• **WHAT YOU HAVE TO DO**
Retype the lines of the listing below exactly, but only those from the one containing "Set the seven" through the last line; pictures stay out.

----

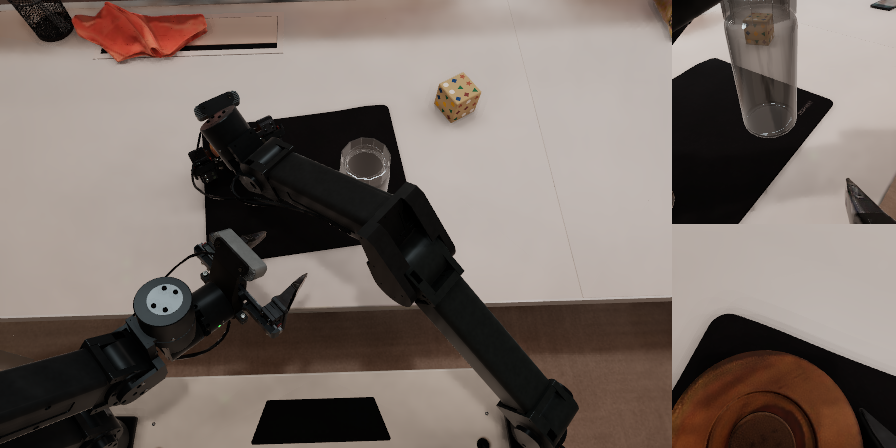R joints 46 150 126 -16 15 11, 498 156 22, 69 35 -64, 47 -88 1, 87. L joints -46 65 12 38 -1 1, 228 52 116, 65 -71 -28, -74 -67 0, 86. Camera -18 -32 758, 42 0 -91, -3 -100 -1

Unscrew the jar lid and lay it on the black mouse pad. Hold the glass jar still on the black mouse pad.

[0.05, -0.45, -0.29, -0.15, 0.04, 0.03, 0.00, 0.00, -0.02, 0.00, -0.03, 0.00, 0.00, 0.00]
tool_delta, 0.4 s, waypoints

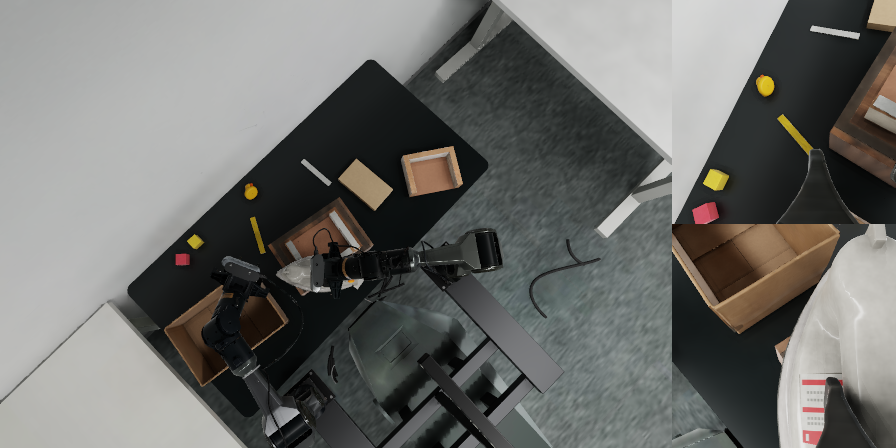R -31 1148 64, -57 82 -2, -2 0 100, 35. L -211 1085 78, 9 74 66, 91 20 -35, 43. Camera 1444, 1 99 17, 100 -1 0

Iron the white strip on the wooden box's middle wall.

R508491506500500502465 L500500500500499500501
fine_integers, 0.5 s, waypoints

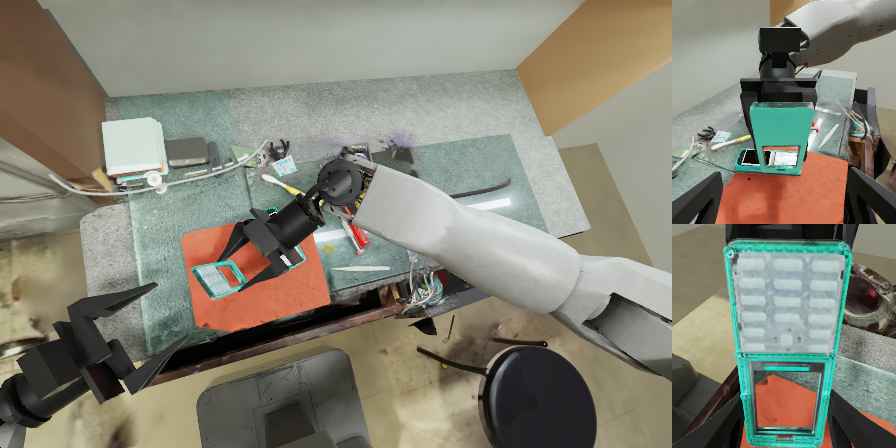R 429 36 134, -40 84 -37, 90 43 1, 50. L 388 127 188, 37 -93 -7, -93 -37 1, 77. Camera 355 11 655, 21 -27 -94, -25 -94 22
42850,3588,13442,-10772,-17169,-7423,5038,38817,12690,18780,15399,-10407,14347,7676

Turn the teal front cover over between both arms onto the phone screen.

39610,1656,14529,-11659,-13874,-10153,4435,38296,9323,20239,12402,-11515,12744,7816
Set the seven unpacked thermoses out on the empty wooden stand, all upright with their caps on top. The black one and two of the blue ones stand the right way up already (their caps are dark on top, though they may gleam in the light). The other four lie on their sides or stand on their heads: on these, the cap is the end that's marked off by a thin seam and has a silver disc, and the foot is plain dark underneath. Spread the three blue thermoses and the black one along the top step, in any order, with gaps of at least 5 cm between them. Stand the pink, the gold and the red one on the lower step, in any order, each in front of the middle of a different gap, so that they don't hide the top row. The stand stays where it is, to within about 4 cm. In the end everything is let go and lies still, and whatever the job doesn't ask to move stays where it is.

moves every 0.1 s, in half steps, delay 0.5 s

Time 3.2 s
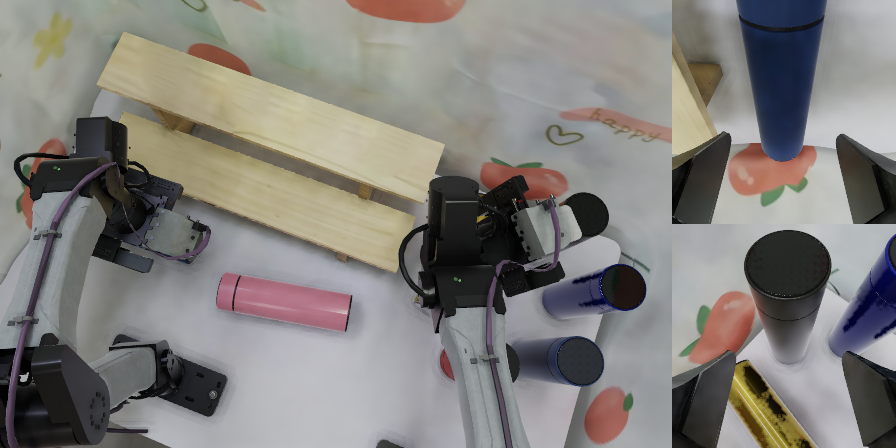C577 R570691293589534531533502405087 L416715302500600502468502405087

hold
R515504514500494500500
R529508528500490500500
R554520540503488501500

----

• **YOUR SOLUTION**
Set the seven unpacked thermoses out on the empty wooden stand, all upright with their caps on top. The black one and two of the blue ones stand the right way up already (their caps are dark on top, though they may gleam in the light). The other four lie on their sides or stand on their heads: on these, the cap is the end that's marked off by a thin seam and has a silver disc, and the foot is plain dark underneath. Spread the three blue thermoses and the black one along the top step, in any order, with gaps of at least 5 cm between them. Stand the pink, the gold and the red one on the lower step, in any order, each in front of the middle of a different gap, so that they don't hide the top row. The stand stays where it is, to within about 4 cm. In the end everything is let go and lies still, and whatever the job doesn't ask to move stays where it is.

moves every 0.1 s, in half steps, delay 0.5 s

Time 3.2 s
C577 R570691293589534531533502405087 L416715302500600502468502405087

hold
R515504514500494500500
R529508528500490500500
R554520540503488501500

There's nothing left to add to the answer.